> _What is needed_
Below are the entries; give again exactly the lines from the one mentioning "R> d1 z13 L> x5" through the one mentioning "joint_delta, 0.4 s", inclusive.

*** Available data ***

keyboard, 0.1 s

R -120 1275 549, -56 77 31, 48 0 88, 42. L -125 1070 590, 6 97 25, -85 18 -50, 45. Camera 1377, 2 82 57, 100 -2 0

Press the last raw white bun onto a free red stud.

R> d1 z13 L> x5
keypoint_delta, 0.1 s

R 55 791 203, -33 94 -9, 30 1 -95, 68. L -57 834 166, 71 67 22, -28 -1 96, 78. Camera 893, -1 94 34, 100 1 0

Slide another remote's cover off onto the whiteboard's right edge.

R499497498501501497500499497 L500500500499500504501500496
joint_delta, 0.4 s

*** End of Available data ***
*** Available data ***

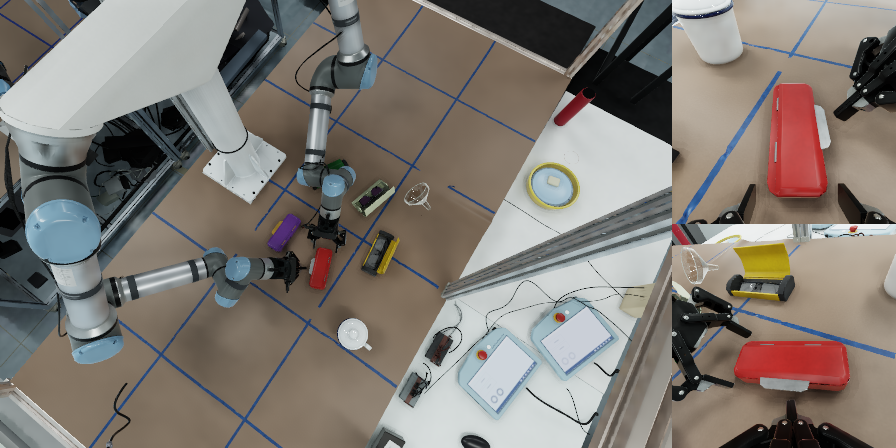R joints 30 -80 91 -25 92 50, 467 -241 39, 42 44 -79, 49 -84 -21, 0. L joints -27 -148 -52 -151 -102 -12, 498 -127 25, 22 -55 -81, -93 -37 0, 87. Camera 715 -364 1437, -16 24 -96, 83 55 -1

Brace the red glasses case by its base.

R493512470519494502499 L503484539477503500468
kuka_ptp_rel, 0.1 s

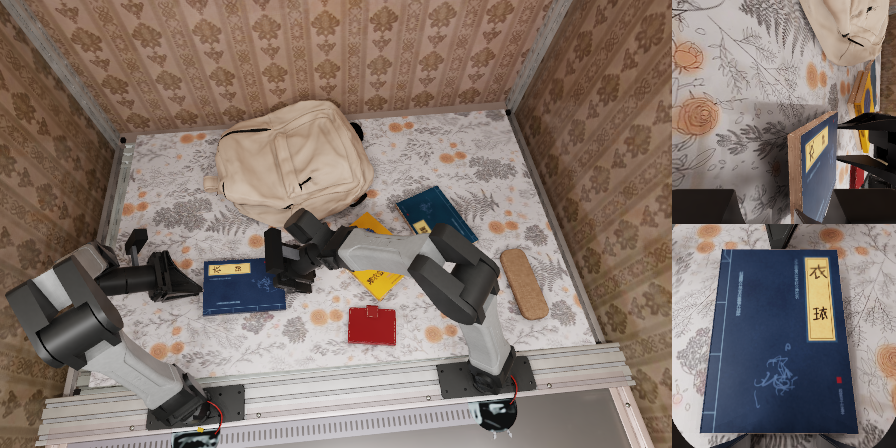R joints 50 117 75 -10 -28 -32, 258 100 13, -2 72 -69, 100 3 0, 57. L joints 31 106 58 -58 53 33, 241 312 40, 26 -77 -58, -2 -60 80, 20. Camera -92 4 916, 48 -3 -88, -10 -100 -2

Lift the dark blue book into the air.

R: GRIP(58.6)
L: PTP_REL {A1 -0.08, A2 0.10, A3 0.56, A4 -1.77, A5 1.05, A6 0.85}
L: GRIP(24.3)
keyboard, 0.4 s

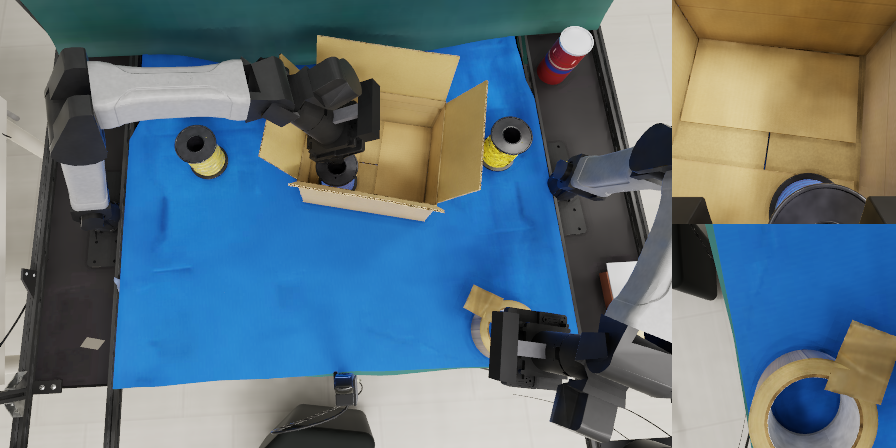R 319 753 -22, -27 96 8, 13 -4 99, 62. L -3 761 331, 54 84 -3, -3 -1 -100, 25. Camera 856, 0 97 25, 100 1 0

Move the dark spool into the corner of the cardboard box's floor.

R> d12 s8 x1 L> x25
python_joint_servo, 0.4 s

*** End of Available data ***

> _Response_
R> d1 z13 L> x5
keypoint_delta, 0.1 s

R 55 791 203, -33 94 -9, 30 1 -95, 68. L -57 834 166, 71 67 22, -28 -1 96, 78. Camera 893, -1 94 34, 100 1 0

Slide another remote's cover off onto the whiteboard's right edge.

R499497498501501497500499497 L500500500499500504501500496
joint_delta, 0.4 s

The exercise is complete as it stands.